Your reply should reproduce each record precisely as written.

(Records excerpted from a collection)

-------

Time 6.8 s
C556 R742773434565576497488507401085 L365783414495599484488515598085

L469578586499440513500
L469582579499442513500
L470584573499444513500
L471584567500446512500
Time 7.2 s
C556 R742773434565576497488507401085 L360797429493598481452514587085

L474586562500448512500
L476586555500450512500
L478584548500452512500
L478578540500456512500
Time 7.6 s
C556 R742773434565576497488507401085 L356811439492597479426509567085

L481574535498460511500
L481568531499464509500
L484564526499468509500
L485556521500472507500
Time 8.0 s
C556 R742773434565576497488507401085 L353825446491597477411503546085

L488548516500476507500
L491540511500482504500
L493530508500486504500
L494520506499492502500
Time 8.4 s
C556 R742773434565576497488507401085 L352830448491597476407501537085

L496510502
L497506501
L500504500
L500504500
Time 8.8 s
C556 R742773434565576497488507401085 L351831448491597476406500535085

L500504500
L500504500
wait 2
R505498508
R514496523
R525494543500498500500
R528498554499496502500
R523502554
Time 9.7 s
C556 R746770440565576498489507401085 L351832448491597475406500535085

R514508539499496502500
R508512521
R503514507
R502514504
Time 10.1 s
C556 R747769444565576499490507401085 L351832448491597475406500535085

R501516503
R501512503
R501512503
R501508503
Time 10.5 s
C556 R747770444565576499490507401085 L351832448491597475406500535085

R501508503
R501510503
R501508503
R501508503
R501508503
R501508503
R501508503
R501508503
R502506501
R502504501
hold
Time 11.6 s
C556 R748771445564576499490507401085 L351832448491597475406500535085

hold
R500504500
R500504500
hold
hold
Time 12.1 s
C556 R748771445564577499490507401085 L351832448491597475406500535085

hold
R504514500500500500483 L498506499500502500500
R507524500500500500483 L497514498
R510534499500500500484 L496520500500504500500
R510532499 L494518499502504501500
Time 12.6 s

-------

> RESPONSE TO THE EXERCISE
Time 6.8 s
C556 R742773434565576497488507401085 L365783414495599484488515598085

L469578586499440513500
L469582579499442513500
L470584573499444513500
L471584567500446512500
Time 7.2 s
C556 R742773434565576497488507401085 L360797429493598481452514587085

L474586562500448512500
L476586555500450512500
L478584548500452512500
L478578540500456512500
Time 7.6 s
C556 R742773434565576497488507401085 L356811439492597479426509567085

L481574535498460511500
L481568531499464509500
L484564526499468509500
L485556521500472507500
Time 8.0 s
C556 R742773434565576497488507401085 L353825446491597477411503546085

L488548516500476507500
L491540511500482504500
L493530508500486504500
L494520506499492502500
Time 8.4 s
C556 R742773434565576497488507401085 L352830448491597476407501537085

L496510502
L497506501
L500504500
L500504500
Time 8.8 s
C556 R742773434565576497488507401085 L351831448491597476406500535085

L500504500
L500504500
wait 2
R505498508
R514496523
R525494543500498500500
R528498554499496502500
R523502554
Time 9.7 s
C556 R746770440565576498489507401085 L351832448491597475406500535085

R514508539499496502500
R508512521
R503514507
R502514504
Time 10.1 s
C556 R747769444565576499490507401085 L351832448491597475406500535085

R501516503
R501512503
R501512503
R501508503
Time 10.5 s
C556 R747770444565576499490507401085 L351832448491597475406500535085

R501508503
R501510503
R501508503
R501508503
R501508503
R501508503
R501508503
R501508503
R502506501
R502504501
hold
Time 11.6 s
C556 R748771445564576499490507401085 L351832448491597475406500535085

hold
R500504500
R500504500
hold
hold
Time 12.1 s
C556 R748771445564577499490507401085 L351832448491597475406500535085

hold
R504514500500500500483 L498506499500502500500
R507524500500500500483 L497514498
R510534499500500500484 L496520500500504500500
R510532499 L494518499502504501500
Time 12.6 s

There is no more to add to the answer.